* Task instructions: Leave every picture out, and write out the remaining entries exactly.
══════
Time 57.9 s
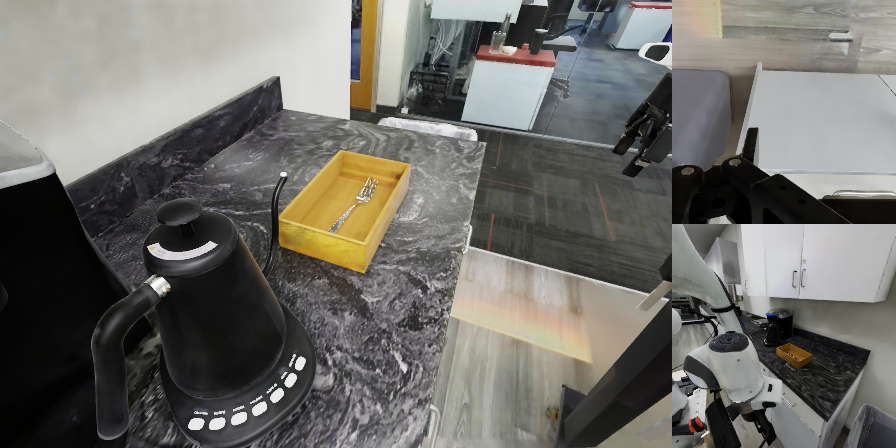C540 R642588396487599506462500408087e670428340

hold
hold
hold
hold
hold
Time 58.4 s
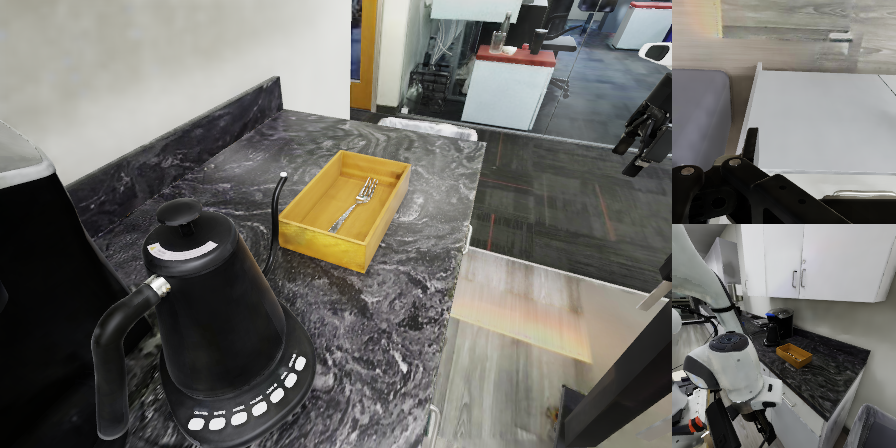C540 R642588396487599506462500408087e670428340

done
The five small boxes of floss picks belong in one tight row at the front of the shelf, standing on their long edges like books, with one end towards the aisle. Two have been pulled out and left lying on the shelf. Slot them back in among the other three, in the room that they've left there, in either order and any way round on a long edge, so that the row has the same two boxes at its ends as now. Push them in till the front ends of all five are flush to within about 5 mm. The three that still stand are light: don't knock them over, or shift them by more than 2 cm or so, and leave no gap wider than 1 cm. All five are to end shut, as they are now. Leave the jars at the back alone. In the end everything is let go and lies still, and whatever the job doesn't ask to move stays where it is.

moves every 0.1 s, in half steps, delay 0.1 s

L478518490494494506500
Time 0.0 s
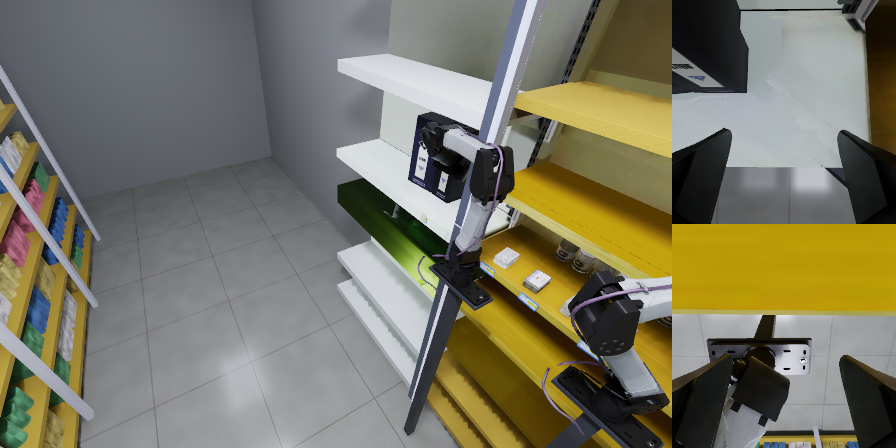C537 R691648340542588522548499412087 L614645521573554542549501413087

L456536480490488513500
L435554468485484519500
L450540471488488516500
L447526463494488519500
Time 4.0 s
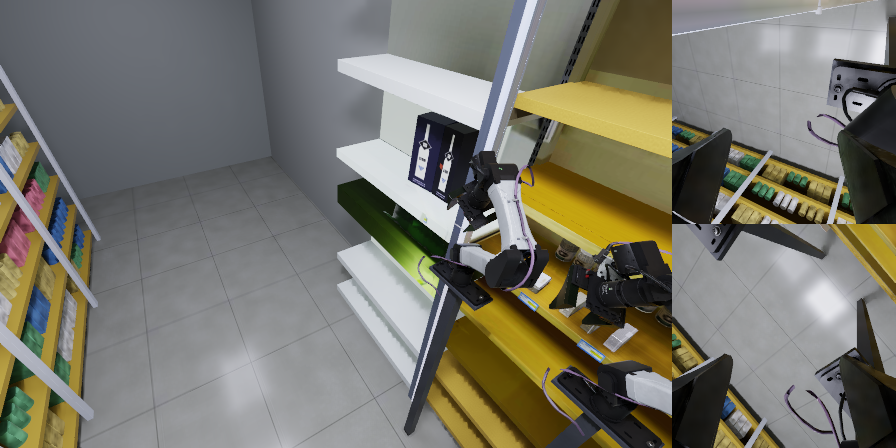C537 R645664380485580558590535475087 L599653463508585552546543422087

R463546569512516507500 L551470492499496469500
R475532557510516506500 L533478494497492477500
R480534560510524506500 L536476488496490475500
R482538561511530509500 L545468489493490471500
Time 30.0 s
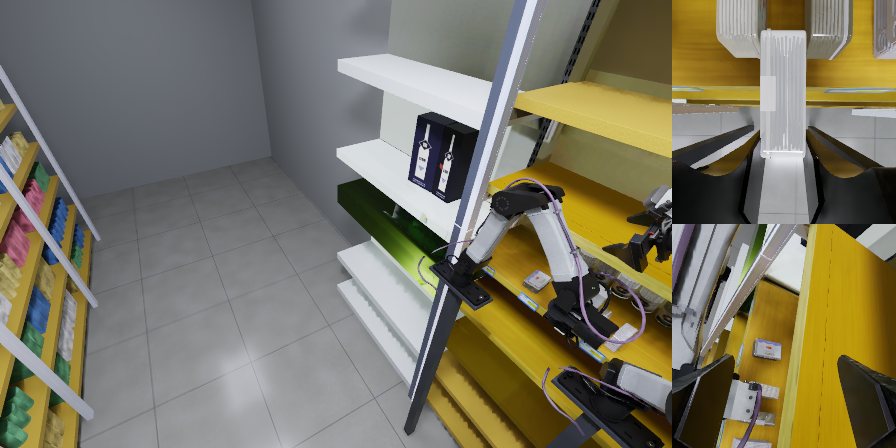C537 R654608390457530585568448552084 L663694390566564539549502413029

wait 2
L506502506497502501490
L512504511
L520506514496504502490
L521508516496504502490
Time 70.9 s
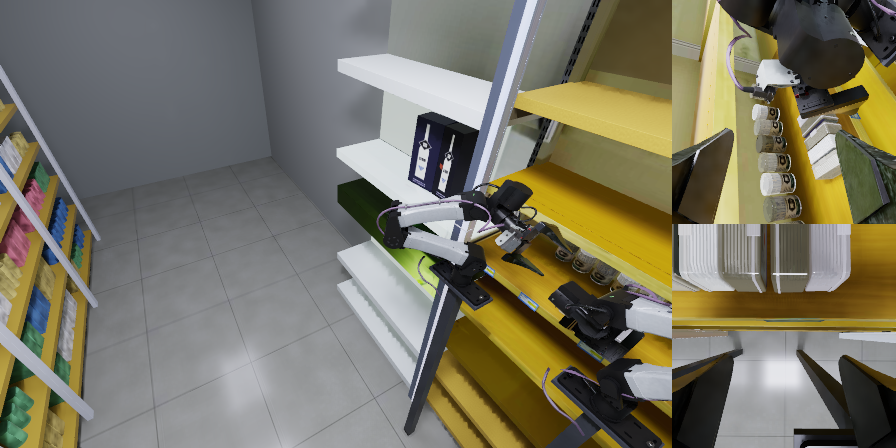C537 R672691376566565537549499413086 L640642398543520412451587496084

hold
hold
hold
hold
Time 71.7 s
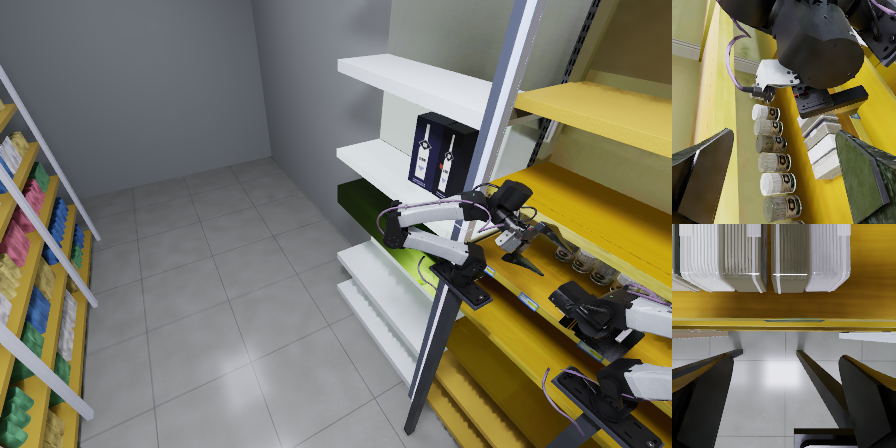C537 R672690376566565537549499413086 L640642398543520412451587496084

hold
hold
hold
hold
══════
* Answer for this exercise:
Time 57.9 s
C540 R642588396487599506462500408087e670428340

hold
hold
hold
hold
hold
Time 58.4 s
C540 R642588396487599506462500408087e670428340

done
The five small boxes of floss picks belong in one tight row at the front of the shelf, standing on their long edges like books, with one end towards the aisle. Two have been pulled out and left lying on the shelf. Slot them back in among the other three, in the room that they've left there, in either order and any way round on a long edge, so that the row has the same two boxes at its ends as now. Push them in till the front ends of all five are flush to within about 5 mm. The three that still stand are light: don't knock them over, or shift them by more than 2 cm or so, and leave no gap wider than 1 cm. All five are to end shut, as they are now. Leave the jars at the back alone. In the end everything is let go and lies still, and whatever the job doesn't ask to move stays where it is.

moves every 0.1 s, in half steps, delay 0.1 s

L478518490494494506500
Time 0.0 s
C537 R691648340542588522548499412087 L614645521573554542549501413087

L456536480490488513500
L435554468485484519500
L450540471488488516500
L447526463494488519500
Time 4.0 s
C537 R645664380485580558590535475087 L599653463508585552546543422087

R463546569512516507500 L551470492499496469500
R475532557510516506500 L533478494497492477500
R480534560510524506500 L536476488496490475500
R482538561511530509500 L545468489493490471500
Time 30.0 s
C537 R654608390457530585568448552084 L663694390566564539549502413029

wait 2
L506502506497502501490
L512504511
L520506514496504502490
L521508516496504502490
Time 70.9 s
C537 R672691376566565537549499413086 L640642398543520412451587496084

hold
hold
hold
hold
Time 71.7 s
C537 R672690376566565537549499413086 L640642398543520412451587496084

hold
hold
hold
hold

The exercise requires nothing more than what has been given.